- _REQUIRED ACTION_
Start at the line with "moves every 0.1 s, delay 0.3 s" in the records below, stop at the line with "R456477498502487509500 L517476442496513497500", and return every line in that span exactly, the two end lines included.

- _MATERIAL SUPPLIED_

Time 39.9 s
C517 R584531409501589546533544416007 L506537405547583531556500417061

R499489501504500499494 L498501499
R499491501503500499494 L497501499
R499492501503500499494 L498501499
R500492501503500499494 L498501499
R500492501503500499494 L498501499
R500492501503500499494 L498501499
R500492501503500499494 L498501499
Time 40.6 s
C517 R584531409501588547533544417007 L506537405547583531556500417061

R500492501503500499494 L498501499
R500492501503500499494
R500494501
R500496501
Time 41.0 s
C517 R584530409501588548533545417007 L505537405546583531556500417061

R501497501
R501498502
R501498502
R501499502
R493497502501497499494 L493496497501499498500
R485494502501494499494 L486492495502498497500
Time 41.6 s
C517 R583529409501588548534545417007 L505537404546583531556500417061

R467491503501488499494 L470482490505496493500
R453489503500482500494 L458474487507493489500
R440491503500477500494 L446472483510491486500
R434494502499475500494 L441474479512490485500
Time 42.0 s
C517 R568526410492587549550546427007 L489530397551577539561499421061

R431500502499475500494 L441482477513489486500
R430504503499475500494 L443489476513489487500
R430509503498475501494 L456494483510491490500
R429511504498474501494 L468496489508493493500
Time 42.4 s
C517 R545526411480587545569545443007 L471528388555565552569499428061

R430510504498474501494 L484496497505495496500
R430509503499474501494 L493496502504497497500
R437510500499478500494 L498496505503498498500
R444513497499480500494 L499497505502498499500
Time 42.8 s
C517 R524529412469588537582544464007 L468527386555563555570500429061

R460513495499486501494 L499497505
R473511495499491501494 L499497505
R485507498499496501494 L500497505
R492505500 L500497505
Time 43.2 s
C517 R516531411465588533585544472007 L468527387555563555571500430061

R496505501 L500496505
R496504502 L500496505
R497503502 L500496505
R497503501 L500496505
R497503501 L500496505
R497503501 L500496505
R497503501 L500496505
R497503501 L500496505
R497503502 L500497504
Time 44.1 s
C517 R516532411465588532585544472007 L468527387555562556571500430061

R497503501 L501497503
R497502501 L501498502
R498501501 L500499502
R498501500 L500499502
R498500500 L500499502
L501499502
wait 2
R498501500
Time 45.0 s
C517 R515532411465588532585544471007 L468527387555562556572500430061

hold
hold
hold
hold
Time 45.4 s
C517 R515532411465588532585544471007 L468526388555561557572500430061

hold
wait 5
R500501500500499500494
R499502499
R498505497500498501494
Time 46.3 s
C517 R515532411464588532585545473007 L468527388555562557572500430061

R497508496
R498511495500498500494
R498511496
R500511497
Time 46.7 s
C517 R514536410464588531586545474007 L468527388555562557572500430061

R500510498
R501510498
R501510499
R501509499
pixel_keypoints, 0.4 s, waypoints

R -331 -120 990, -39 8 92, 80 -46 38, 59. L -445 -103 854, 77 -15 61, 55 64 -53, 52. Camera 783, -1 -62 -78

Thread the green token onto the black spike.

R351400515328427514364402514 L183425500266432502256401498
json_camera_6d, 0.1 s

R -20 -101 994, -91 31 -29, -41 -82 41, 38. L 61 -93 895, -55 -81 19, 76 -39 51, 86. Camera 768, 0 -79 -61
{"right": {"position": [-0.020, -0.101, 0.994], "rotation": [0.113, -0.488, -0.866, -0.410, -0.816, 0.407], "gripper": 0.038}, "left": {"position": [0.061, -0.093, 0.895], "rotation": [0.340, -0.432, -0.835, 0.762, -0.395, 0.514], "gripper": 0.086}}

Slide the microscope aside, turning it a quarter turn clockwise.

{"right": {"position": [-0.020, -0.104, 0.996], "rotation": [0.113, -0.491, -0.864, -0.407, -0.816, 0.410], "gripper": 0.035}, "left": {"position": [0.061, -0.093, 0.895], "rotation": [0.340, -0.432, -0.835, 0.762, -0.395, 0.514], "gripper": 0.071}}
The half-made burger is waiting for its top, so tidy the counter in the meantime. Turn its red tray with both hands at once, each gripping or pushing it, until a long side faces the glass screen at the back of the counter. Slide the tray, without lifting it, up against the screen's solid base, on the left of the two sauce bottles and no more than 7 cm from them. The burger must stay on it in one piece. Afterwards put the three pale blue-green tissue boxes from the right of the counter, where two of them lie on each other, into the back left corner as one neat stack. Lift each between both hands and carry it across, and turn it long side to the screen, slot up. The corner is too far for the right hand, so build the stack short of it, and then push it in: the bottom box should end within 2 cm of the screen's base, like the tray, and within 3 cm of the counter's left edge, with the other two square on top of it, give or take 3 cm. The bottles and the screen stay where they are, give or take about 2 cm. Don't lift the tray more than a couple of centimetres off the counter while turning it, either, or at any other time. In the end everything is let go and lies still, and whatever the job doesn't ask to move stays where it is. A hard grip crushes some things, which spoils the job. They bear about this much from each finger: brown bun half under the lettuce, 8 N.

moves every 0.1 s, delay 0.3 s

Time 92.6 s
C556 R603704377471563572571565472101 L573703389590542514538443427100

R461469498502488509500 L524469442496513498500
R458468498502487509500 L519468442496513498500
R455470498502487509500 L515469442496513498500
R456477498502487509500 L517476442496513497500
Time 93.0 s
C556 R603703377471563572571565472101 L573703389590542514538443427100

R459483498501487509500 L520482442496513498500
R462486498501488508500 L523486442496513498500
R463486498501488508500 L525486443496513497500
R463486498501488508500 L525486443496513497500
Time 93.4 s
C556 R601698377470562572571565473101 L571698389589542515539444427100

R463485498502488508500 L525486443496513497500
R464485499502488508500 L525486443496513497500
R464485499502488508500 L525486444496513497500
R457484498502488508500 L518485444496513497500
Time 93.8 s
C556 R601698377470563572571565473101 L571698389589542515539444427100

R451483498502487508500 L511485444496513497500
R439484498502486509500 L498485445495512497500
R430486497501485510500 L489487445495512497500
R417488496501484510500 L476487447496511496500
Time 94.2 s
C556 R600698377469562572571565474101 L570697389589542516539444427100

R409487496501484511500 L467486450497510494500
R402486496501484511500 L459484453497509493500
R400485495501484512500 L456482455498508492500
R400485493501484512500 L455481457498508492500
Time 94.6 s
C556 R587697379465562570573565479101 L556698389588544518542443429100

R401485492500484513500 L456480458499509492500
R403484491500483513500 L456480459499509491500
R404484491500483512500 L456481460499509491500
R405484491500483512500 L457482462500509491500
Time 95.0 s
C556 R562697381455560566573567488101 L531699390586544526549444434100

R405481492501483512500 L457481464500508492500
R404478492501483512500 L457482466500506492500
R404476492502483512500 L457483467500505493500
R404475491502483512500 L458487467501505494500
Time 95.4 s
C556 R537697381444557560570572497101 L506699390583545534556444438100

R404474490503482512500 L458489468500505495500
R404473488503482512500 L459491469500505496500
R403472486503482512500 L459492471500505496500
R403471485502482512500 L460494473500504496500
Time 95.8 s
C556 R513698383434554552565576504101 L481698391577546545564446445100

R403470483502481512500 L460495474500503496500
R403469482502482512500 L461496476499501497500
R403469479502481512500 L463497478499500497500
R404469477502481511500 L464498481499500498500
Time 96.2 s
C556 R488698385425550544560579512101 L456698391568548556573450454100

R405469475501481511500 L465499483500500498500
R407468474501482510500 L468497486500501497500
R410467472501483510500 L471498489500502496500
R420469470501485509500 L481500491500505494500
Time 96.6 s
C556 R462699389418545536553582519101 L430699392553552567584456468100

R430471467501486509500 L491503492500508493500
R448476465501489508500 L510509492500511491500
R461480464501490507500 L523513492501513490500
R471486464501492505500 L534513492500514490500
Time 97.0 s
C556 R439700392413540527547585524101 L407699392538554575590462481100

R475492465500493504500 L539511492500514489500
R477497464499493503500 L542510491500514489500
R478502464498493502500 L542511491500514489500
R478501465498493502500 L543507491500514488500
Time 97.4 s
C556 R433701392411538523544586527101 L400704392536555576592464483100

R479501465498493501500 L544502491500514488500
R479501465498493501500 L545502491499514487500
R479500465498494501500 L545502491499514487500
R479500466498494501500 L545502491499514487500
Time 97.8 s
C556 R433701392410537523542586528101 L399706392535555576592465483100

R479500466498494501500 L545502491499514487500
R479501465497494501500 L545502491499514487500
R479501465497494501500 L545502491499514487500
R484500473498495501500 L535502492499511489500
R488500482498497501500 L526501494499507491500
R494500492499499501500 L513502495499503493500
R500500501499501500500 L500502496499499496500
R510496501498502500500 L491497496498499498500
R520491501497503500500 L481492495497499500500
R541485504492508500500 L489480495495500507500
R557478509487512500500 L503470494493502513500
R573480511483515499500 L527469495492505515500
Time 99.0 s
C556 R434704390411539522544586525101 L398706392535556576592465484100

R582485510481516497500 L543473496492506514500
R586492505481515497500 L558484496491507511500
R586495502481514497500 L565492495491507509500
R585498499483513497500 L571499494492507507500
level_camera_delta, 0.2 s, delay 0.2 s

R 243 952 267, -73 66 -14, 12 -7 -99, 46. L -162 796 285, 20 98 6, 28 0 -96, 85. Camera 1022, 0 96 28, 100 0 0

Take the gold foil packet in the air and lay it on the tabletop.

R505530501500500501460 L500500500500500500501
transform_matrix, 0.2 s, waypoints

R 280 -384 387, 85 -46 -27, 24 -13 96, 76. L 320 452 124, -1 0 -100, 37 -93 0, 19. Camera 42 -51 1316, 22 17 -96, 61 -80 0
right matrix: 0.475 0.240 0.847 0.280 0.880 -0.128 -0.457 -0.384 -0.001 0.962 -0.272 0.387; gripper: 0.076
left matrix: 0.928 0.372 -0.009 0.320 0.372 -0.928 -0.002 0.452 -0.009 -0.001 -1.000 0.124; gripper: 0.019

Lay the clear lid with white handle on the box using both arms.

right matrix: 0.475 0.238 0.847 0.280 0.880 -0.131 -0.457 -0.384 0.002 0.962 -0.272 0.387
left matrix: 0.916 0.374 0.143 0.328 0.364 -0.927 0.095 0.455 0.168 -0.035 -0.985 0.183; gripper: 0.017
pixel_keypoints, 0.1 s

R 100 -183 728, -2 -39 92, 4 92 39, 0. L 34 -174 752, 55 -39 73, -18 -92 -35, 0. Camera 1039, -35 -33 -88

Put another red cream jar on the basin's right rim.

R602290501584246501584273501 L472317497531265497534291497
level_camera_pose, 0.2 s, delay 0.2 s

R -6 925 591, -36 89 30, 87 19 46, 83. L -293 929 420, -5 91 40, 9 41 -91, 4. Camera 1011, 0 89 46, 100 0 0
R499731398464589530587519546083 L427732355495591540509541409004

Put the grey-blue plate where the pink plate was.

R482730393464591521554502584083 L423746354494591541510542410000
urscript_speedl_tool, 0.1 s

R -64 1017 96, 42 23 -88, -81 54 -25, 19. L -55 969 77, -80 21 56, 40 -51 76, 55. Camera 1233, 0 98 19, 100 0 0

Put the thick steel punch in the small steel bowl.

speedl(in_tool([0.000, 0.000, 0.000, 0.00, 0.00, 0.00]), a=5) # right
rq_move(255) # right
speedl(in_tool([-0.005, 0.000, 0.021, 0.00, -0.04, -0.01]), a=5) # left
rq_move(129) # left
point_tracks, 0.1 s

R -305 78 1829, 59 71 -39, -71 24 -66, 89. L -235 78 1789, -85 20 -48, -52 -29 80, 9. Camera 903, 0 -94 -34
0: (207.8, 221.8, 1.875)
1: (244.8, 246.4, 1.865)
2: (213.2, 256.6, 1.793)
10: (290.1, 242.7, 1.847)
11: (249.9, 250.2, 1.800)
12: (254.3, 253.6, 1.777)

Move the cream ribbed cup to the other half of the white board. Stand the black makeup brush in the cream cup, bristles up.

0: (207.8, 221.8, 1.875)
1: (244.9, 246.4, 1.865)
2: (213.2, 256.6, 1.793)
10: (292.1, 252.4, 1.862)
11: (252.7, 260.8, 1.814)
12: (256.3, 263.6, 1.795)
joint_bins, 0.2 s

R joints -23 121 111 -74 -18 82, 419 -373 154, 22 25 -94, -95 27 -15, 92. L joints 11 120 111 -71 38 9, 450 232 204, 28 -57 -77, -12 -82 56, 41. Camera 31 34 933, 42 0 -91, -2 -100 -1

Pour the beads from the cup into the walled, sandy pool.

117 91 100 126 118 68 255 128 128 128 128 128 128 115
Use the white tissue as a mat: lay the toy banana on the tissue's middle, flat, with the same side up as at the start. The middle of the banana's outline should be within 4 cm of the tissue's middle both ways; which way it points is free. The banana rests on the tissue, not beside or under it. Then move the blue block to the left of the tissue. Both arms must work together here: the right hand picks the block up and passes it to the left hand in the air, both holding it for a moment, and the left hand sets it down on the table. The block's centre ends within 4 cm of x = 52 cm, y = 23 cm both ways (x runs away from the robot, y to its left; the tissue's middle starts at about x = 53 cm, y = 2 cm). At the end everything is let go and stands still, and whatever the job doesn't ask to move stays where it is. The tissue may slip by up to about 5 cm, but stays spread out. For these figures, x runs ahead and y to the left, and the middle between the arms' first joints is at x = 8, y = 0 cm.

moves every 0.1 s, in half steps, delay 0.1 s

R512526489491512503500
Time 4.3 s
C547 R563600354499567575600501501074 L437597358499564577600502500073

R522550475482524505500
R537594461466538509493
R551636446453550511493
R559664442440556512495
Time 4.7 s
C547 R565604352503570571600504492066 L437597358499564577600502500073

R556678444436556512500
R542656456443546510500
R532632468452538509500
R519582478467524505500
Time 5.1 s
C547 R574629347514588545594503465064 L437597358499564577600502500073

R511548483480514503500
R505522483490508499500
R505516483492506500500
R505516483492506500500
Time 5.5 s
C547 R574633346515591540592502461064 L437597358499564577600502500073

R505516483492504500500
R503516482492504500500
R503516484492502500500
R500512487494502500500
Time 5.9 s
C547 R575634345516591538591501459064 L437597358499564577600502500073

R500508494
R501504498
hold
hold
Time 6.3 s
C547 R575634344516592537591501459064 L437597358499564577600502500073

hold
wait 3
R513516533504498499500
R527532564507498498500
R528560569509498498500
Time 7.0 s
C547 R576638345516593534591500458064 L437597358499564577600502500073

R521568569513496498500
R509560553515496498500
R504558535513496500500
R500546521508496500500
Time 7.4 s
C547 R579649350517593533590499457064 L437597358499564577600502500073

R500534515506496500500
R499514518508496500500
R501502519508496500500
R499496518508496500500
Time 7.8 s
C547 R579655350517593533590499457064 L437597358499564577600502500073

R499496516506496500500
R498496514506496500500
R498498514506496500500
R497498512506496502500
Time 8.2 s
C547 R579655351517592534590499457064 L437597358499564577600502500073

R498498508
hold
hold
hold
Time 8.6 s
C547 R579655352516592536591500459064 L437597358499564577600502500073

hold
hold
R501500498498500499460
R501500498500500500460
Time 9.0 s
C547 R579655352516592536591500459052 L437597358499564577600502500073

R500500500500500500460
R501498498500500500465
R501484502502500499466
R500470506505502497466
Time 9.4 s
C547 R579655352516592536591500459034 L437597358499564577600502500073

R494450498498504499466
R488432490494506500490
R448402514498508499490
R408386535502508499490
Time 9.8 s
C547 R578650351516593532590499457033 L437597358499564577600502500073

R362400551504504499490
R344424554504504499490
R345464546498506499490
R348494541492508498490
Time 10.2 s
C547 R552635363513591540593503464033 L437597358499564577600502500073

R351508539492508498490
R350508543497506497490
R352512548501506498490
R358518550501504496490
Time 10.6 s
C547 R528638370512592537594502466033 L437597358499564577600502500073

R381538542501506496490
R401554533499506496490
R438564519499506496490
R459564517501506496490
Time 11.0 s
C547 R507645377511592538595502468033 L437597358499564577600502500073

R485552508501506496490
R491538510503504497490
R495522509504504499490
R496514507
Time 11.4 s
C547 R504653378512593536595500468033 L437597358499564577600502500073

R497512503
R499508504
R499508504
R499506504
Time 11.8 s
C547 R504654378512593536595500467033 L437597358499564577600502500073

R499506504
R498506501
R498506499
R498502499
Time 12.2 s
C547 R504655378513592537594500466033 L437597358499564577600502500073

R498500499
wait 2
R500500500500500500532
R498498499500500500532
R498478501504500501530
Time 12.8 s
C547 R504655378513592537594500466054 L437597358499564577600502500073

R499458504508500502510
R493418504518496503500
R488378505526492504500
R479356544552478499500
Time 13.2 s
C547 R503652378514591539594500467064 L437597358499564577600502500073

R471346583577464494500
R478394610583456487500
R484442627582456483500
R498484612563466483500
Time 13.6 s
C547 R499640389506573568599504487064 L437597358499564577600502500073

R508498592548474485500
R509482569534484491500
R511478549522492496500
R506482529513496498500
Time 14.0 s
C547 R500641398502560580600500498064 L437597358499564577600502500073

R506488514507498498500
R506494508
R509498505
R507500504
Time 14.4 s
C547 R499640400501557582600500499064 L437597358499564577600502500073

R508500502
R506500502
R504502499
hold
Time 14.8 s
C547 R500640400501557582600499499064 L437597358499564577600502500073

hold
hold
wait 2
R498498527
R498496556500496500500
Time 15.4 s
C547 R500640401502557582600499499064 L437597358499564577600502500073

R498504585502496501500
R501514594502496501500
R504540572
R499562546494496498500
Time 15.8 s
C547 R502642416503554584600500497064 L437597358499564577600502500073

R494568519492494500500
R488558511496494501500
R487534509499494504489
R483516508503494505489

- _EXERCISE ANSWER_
moves every 0.1 s, delay 0.3 s

Time 92.6 s
C556 R603704377471563572571565472101 L573703389590542514538443427100

R461469498502488509500 L524469442496513498500
R458468498502487509500 L519468442496513498500
R455470498502487509500 L515469442496513498500
R456477498502487509500 L517476442496513497500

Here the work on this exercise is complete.